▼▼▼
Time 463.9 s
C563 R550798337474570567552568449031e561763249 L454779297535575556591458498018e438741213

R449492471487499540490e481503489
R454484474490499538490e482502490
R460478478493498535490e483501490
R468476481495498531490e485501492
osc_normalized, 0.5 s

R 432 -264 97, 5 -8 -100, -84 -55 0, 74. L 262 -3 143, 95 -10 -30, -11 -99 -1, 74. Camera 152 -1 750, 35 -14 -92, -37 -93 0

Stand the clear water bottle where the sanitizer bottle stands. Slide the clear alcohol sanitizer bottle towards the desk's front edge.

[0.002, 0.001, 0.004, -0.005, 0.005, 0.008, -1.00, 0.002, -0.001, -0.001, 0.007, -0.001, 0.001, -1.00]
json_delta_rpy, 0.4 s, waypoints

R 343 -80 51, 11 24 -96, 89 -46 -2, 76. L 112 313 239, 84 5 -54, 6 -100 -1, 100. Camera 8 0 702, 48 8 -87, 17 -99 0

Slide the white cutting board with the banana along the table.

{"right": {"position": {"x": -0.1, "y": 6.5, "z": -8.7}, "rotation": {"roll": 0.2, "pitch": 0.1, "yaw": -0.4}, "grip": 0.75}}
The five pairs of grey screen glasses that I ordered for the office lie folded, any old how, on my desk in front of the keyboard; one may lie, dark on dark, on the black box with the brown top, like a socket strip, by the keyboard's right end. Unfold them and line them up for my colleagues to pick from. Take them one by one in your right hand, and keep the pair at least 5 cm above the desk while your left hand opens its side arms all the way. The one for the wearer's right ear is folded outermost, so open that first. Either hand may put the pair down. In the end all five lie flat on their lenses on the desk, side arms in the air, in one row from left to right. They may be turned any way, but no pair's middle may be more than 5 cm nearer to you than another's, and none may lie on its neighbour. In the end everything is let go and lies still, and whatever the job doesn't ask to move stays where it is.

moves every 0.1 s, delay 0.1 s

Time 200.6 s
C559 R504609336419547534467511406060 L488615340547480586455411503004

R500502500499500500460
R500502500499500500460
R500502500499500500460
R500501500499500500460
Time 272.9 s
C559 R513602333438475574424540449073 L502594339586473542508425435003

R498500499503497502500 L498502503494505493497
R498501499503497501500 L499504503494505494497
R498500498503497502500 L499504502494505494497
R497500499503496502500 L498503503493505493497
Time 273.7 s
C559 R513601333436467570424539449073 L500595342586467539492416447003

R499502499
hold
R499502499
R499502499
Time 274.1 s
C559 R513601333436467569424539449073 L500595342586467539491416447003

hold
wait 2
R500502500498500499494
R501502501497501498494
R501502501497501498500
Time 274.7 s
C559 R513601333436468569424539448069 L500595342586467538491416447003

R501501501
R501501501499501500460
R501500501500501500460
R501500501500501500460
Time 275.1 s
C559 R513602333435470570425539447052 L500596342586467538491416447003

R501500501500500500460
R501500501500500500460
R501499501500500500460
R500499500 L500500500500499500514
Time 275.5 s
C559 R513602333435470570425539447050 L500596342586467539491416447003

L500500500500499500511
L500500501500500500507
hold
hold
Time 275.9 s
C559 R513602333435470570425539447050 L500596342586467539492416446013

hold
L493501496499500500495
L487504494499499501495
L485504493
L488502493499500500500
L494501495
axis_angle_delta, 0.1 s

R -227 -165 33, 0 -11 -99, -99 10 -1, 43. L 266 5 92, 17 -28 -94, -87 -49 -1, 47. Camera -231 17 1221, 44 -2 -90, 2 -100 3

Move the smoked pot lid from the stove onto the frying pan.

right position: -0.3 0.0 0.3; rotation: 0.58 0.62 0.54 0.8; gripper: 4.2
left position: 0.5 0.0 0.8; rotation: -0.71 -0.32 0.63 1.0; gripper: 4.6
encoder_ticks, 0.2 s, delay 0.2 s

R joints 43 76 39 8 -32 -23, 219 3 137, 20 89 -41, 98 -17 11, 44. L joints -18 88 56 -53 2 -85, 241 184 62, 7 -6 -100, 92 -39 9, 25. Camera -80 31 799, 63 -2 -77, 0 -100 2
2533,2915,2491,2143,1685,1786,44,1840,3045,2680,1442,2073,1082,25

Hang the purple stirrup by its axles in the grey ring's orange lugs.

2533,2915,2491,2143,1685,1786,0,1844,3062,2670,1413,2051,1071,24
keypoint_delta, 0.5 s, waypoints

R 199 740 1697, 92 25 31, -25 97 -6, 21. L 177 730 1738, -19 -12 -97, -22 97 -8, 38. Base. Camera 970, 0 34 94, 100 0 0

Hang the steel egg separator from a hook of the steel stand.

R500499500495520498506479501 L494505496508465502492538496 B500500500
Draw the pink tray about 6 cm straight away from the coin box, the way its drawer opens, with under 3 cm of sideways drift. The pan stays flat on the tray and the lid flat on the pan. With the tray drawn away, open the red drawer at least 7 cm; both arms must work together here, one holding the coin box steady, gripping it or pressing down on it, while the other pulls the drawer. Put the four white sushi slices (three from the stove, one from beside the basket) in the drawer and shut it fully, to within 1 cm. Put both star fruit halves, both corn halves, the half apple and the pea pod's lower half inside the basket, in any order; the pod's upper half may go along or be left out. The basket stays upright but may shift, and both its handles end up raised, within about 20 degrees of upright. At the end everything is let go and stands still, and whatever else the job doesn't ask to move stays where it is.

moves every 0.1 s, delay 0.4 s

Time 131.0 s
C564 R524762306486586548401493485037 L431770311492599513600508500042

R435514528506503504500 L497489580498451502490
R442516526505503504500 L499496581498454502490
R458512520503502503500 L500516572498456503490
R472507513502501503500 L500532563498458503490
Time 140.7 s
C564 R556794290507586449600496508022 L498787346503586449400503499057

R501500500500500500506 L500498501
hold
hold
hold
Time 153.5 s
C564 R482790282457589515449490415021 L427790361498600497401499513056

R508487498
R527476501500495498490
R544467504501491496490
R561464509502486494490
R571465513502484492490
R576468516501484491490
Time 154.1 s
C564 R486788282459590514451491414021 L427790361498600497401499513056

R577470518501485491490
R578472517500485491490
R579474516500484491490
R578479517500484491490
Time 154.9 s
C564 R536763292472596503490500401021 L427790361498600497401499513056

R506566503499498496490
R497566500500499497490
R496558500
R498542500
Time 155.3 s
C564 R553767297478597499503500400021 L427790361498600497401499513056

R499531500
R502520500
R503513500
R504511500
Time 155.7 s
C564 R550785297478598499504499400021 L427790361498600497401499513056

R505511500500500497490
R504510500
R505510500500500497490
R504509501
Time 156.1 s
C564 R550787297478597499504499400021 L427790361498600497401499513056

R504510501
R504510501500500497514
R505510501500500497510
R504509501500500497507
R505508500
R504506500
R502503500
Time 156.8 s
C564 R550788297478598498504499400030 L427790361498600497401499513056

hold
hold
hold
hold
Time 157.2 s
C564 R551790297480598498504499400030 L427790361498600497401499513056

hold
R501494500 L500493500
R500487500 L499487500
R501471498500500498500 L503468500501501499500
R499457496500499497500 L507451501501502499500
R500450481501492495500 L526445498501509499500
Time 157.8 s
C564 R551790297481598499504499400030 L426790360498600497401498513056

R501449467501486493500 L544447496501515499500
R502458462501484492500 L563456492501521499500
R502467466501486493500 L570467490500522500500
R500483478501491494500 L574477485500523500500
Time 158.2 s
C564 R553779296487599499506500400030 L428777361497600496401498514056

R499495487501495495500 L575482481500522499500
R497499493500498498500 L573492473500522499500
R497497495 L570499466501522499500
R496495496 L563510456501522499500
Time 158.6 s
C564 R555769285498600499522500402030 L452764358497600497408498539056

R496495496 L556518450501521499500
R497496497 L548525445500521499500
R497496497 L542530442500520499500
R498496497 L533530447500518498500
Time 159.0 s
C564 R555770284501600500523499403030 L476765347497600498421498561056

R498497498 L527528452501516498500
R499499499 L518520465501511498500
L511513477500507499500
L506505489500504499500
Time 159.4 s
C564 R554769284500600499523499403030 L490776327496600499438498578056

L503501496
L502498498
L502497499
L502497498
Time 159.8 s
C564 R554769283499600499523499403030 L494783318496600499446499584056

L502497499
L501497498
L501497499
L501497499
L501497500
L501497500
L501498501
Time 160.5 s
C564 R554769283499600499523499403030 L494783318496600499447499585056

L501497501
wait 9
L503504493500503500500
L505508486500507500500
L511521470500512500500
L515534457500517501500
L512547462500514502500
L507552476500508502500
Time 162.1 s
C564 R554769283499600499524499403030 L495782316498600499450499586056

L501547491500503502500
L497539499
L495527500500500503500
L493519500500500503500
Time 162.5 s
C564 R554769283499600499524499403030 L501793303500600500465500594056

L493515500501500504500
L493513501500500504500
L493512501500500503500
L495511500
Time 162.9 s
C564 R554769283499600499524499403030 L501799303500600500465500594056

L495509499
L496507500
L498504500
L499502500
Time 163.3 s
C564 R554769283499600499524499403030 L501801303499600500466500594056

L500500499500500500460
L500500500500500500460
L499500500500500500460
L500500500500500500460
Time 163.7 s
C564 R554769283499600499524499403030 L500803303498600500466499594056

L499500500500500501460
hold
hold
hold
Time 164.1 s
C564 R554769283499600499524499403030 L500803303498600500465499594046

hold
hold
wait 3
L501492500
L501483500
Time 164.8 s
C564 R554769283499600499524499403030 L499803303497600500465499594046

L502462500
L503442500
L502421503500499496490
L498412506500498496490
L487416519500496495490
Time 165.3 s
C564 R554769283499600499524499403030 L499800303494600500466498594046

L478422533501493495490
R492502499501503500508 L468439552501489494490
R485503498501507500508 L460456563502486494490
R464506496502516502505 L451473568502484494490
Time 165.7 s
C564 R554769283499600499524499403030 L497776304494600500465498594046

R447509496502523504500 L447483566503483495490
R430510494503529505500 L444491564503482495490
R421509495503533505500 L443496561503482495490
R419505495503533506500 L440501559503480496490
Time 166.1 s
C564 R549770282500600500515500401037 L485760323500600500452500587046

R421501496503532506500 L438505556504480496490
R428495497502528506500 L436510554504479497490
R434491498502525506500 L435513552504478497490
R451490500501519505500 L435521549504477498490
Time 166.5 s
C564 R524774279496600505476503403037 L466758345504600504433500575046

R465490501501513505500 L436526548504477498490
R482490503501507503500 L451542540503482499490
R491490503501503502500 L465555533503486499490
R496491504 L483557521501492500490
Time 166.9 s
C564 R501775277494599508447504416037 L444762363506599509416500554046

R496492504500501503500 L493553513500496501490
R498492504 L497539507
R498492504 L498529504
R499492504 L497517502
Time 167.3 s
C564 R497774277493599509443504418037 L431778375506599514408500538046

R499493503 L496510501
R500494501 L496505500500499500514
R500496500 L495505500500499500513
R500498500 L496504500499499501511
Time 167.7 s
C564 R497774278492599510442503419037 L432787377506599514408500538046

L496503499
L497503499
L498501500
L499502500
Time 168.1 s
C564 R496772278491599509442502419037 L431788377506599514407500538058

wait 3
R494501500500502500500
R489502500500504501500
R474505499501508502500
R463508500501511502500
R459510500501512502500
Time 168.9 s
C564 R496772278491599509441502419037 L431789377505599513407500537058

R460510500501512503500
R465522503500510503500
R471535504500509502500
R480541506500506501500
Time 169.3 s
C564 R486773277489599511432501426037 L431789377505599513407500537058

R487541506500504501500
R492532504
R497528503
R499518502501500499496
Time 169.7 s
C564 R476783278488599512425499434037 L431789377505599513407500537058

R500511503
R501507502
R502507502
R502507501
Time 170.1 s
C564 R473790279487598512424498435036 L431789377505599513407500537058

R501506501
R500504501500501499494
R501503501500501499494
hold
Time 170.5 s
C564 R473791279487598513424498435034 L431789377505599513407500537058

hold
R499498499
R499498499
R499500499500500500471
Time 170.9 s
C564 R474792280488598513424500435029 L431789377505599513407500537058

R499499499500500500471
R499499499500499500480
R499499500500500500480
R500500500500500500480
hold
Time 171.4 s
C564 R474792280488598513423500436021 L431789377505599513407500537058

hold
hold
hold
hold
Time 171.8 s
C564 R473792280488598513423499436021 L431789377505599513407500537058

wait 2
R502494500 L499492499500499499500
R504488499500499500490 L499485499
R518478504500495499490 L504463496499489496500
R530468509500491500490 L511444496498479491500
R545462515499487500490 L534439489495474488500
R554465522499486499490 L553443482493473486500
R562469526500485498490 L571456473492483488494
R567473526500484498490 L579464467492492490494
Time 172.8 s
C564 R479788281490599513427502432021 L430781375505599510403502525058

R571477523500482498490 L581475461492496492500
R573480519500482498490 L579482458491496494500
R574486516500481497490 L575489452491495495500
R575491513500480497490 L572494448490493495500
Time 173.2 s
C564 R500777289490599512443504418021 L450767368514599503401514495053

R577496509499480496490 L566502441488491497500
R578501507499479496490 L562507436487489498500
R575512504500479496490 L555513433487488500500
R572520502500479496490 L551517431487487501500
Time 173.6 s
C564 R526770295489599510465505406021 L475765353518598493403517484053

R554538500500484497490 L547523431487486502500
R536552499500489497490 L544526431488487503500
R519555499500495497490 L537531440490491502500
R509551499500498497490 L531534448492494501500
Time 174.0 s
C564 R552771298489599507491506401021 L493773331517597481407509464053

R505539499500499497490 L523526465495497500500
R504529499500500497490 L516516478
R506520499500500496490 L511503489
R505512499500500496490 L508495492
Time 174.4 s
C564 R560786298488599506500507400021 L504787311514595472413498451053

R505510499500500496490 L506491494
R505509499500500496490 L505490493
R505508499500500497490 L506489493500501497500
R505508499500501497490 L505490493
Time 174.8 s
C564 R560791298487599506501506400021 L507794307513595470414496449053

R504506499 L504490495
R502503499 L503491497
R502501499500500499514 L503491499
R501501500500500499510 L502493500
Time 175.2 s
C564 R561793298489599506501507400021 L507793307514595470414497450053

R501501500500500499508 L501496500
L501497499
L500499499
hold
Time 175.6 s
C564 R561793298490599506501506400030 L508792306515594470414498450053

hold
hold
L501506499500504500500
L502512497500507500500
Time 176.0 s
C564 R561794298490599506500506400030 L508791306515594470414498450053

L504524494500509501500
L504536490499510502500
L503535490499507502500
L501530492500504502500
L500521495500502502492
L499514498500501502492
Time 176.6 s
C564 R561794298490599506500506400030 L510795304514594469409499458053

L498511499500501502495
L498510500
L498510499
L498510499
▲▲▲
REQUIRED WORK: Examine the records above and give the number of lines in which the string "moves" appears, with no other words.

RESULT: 2